Monday, February 19, 2007

Id, Singer, and friends pursue Reg through the various possible worlds along the ritual trail known as a hej machet.

Two men, a woman, and another being, more difficult to classify, trudge through the stone forest in which they have been moving for the past week.
Id walks at the head of the column. His face is schooled to near perfect blankness, though sometimes a flash of bitterness, nausea, or resignation, impossible to control, passes across it. His brain is stuffed with the murders of his companions, fantasies that culminate in the moment when he jams the gun’s barrel against the roof of his own mouth. He hopes to pull the trigger more than once, damaging his head beyond the possibility of the Company reviving him once again. A quick look back at Singer enforces the necessity of destroying his brain. Perhaps a grenade.

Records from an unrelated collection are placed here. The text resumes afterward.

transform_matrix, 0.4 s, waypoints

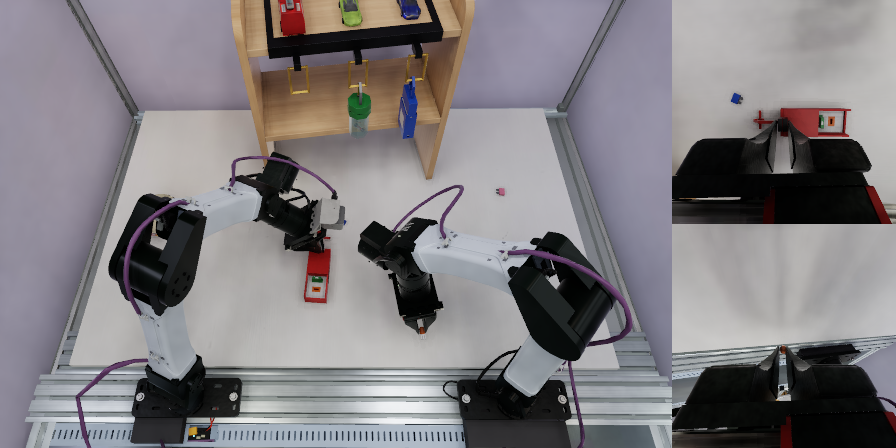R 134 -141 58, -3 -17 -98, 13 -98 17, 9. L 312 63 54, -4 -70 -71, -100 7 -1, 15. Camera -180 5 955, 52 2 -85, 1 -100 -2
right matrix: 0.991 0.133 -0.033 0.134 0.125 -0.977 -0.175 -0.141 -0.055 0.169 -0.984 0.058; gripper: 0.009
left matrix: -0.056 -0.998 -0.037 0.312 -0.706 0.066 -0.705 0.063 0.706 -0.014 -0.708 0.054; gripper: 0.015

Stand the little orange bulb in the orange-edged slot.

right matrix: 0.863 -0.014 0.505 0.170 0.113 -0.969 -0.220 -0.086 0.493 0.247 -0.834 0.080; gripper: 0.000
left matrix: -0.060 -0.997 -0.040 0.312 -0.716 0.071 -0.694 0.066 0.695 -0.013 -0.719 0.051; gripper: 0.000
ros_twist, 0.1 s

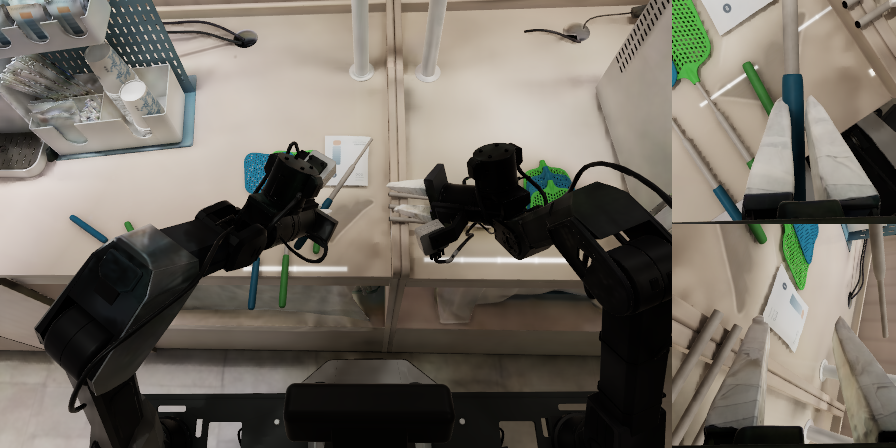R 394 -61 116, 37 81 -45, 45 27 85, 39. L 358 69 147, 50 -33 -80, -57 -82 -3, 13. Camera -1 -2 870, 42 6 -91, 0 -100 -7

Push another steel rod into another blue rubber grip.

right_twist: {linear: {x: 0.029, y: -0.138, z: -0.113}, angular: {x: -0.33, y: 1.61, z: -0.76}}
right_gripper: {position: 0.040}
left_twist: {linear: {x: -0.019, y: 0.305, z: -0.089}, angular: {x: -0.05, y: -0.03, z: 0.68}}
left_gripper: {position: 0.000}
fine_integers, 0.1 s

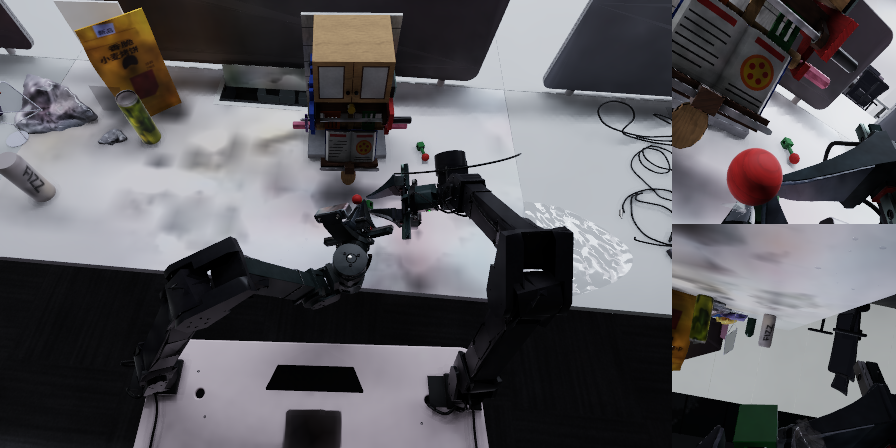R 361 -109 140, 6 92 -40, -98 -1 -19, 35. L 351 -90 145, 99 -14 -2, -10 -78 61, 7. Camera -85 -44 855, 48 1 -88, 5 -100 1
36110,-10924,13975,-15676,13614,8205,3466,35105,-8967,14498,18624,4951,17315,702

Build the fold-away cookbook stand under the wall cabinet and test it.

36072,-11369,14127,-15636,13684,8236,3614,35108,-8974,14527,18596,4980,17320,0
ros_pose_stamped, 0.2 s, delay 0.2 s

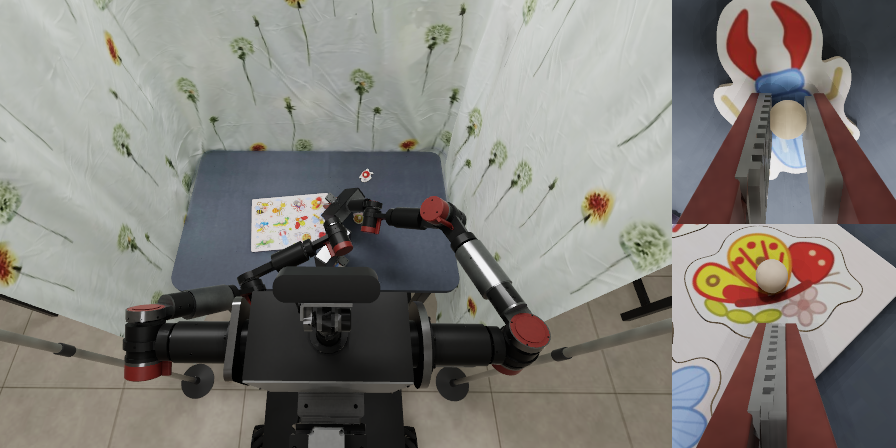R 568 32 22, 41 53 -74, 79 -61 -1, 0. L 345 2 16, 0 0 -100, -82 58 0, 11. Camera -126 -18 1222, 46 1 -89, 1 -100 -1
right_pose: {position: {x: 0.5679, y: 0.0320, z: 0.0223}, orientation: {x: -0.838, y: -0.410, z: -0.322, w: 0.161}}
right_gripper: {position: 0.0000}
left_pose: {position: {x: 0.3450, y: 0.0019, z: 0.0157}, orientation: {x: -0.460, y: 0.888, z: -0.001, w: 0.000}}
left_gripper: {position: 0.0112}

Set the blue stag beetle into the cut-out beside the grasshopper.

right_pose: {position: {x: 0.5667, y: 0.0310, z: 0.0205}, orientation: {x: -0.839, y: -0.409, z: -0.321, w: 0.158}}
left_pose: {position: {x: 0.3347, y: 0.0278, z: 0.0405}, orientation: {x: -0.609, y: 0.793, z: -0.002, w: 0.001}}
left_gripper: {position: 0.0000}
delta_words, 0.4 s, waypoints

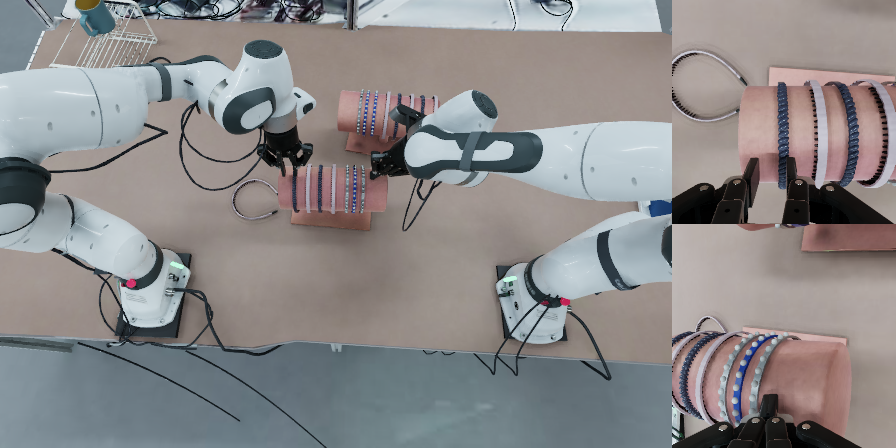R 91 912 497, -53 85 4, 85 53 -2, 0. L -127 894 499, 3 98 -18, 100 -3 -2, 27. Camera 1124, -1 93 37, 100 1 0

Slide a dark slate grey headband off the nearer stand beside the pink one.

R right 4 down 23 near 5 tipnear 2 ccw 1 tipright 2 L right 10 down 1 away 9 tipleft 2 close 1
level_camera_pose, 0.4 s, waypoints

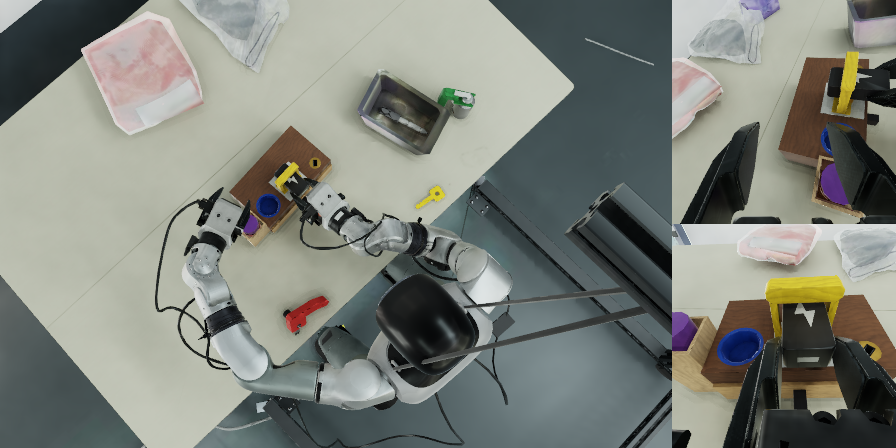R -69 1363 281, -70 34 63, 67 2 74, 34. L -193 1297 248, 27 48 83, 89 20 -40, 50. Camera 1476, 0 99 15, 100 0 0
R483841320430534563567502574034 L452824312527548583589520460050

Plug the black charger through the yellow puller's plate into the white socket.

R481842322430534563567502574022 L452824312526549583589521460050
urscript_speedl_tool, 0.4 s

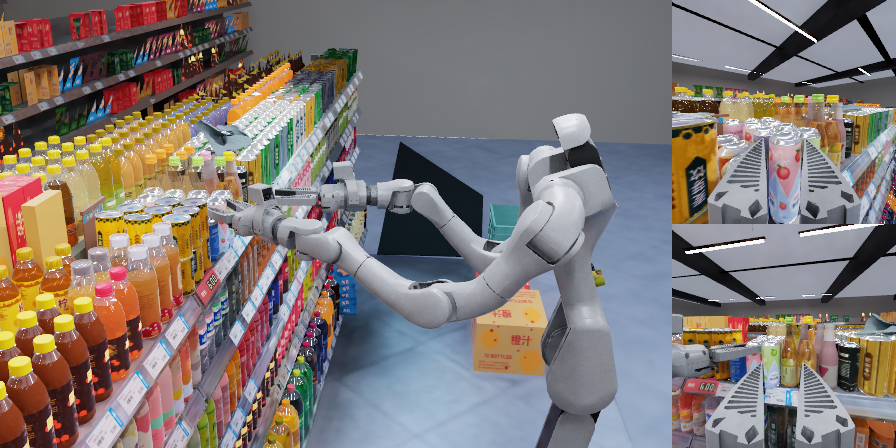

Since being summoned back to life his memories have largely returned, intruding like thick spikes into a reality that he has trouble differentiating from the bubbling mess in his head. The hej machet is a constant, tangible presence in his mind, a collection of strange impulses that itch at him, demanding total concentration before they will resolve into useful information about the route they are to take.
Behind Id walks Quinine Tinsel, their very own pivot-capable executive. As far as Id can determine the tiny, shaven-headed woman must defer to him on matters relating to their route, and to Singer on any other matter, unless Singer’s precarious mental state seems to be responsible for any incomprehensible order, in which case she is to use her own judgement, or possibly defer to Id’s. So far she has simply followed their lead through various worlds, usually spotting the fulcrum before Id. At first she offered conversation that had fallen like a stone into the party’s cold silence. Now she keeps silent, her thoughts her own.
Torch Singer walks next in line, a slight shamble to his step. His face is unlined and smooth, only weeks out of the vat in which the Company has regrown him. The expression on this fresh visage is somewhat slack, as if the muscles are still unsure. Id keeps expecting to see a line of saliva run from one corner of his mouth. The metal filled scar that once bit into his jaw has never marked this facsimile, and the absence is merely flesh.
Id almost feels sorry for him. The sharp intensity that once characterised the man has been smoothed away. The soft ‘ahs’ that punctuated his speech are still there, but bracketed now by longer silences as the remnants of the mind behind them struggles for the correct word. The thoughts themselves are still hard and cold, but their motive force has shifted into a lower gear. He seems confused and frustrated with his new existence, perhaps angry to discover that his plan to trap Reg at the Fibonacci Transit has failed, leaving him nothing more than a poor replacement of his former self. Id often wonders if Singer still has the will to feel any hatred towards him, and it pleases him to imagine that this is indeed the case.
The being bringing up the rear is by far the strangest member of their party. It is what the Company calls a misanthropic entity, but as far as Id can determine it is a monster that has been somehow genetically linked to Registered.
He cannot remember whether misanthropic entities were covered in his training. He suspects not - certainly Quin knows nothing about them, and she seems as disquieted by the thing as Id.
He had eventually persuaded Singer to tell him about the thing, learning that the process for creating such beings was discovered far back in the Company’s history, and involves growing a clone of the entity’s eventual target - in this case Registered - and subjecting it to a number of specific mutations, all of which somehow allowed an actual ‘misanthropic entity’ to invade the clone. Singer had explained how the Company had once taught one to speak, a painstaking process that revealed little more than how vastly removed the thing’s thought processes were to their own.
“It told us there were only 4 such ah ... creatures like it,” Singer had said. “It was correct too, if we tried to make more than 4 at any one time the process would fail. It explained they were from a place - if that is the right word, the translation was ah ... awkward - that it was from a place it referred to as the ah ... ‘Feed-Kill-Chain.’ The one we taught to speak called itself ‘Knocker.’ The others, if I remember correctly, were known as ‘Sticker,’ ‘Shackler’ and ‘Splitter,’ quite the ah ... boys about town I imagine,” he had said, deadpan, with a quick twist of the lips.
“In making them it seemed we were extracting them from the Feed-Kill-Chain and ah ... tying them into our reality, bonded to the individual whose DNA had been used to make them. They seem to hate it here, but they cannot return until they have killed the person whose DNA they have been cloned from. In that respect they are tenacious, a very vicious ah ... hunting dog if you will.” Physically the misanthropic entity resembles a pale, bald, and slightly deformed version of Reg - though heavily muscled, and possessing ferocious claws and teeth. The Arrant have complex DNA that makes them difficult to clone and, having none of the highly developed mental skills possessed by Reg, the creature is unable to control its appearance as he can.